Why conmen like Tom Ripley are so preoccupied with fashion
As a new version of Patricia Highsmith’s book gets the Netflix treatment, we ask why style and deception are so closely linked.
There is a scene towards the beginning of Anthony Minghella’s 1999 film, The Talented Mr Ripley, when Jude Law’s character, Dickie Greenleaf, asks Matt Damon’s Tom Ripley what his talent is—to which literature’s most famous fraud replies with: “Forging signatures, telling lies, impersonating practically anybody”. Yet there is another talent of Tom’s that is essential in his ability to deceive those around him into thinking that he is one of them—and that’s his sartorial savoir-faire.
Fashion is of vital importance to Tom, in both the novel by Patricia Highsmith and subsequent adaptations, including that 1999 film, but also 1960’s French New Wave retelling, Purple Noon, and the upcoming black-and-white Netflix version, Ripley, starring Andrew Scott in the titular role. The style of the 1999 movie—Jude Law’s polo shirts, white trousers, and boat shoes, Gwyneth Paltrow’s high-waist bikinis, broderie anglaise tops and peasant skirts—is still referenced by designers today (it won costume designer Ann Roth an Oscar at the time).
And while Matt Damon’s character is certainly au fait with fashion, he’s without the means to access it in the same way that the other characters are: he has one shirt he washes out nightly, a threadbare cord jacket Dickie offers to replace, and one pair of dress shoes that he has to wear to the beach. In many ways, the film is at pains to emphasise that, though Tom is good at what he does, he’s not quite good enough—after all, Dickie, Marge (Paltrow) and Freddie Miles (Philip Seymour Hoffman) all figure him out. Yet it is with fashion that he manages to move in these circles. In fact, it’s how he accesses them in the first place, having borrowed a Princeton jacket for a piano recital when he first encounters Dickie’s father, who mistakes him for a student and pleads with him to fetch home his wayward son.
In the novel, Tom is obsessed with clothing, spending hours touching Dickie’s shirts and jackets or fingering the jewellery on his dressing table, saying that doing so “reminded him he existed”. His spectacles serve as a way to switch between characters—like a villainous Clark Kent and Superman—while his decision to wear Dickie’s monogrammed velvet slippers and signet rings after he has (spoiler alert) murdered him, alerts Marge and Freddie to the fact something isn’t right.
Fashion is often used by literature’s anti-heroes as a significant tool in their arsenal to deceive. It’s Jay Gatsby’s “beautiful shirts”—so beautiful, that they make Daisy cry in The Great Gatsby—but which signify his extreme wealth via social climbing; Gone with the Wind’s Scarlett O’Hara dressing in a pair of old curtains to try to (unsuccessfully) trick Rhett Butler into thinking that she’s well off after the Civil War; and Patrick Bateman’s Rolex watch, Oliver People’s glasses and Nike dunks that allow him to go undetected as a psychopath among Manhattan’s elite in American Psycho.
And it’s not just on the page that grifters and tricksters utilise clothing to impersonate others. Anna Delvey, the so-called “fake heiress,” who conned New York into believing she was a German socialite, used designer pieces as a decoy for the fact she had no money and didn’t pay for anything. The girl in the Celine wide-rim glasses couldn’t possibly be a conwoman, could she? Meanwhile, convict Elizabeth Holmes, the university dropout behind Theranos, a company that claimed to detect disease via just one drop of blood, modelled herself on Steve Jobs in a uniform of black polonecks so that she would be taken seriously by tech bros and the world at large.

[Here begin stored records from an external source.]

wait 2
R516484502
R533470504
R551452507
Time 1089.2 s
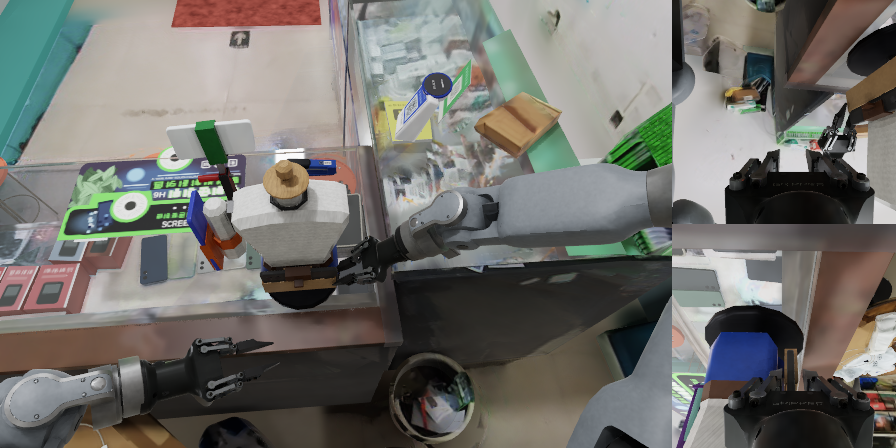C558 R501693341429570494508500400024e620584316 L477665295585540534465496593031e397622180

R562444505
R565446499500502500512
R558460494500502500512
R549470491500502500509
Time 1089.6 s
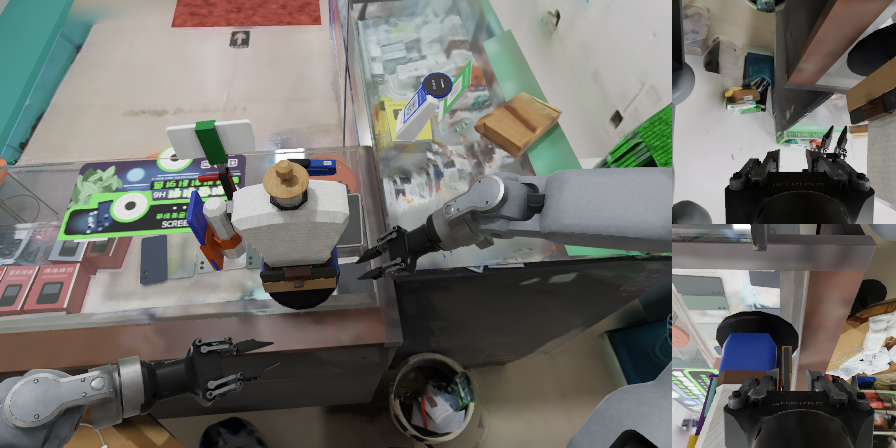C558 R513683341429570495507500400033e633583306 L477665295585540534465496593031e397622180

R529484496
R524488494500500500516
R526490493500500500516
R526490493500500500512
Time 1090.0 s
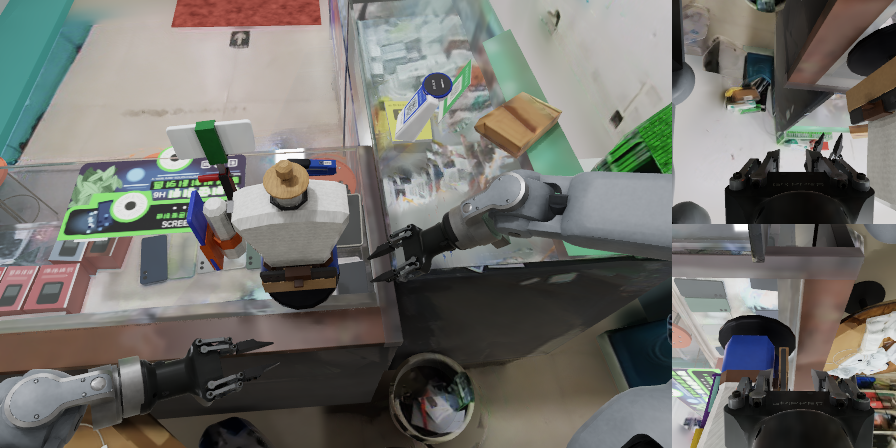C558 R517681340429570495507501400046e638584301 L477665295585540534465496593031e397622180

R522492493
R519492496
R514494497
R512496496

“The way we dress does, to an extent, affect how people see us, but it’s context dependent,” explains Dr Dion Terrelonge, a fashion psychologist. “It’s about alignment and how we fit in with people’s expectations. We like to think we don’t judge others based on what they are wearing, but we do. It’s not a negative judgement, necessarily; it’s about interpreting and categorising. It helps us navigate the world.”
Whether or not you wield that power for good or for evil is the differentiator. “When you wear an item of clothing that you associate with a certain person, lifestyle or behaviour, then you’re far more likely to take on those things,” explains Dr Terrelonge. “When people copy other people’s style, they’re trying to align themselves with them and their lifestyle. It’s walking 100 miles in their shoes. It’s shorthand for, ‘this is the kind of person I am’—you look the part.”
For conners, it’s “fake it til you make it” or “dress for the job you want” writ large. As Tom famously says in his final speech in the film, “I thought it was better to be a fake somebody, than a real nobody.”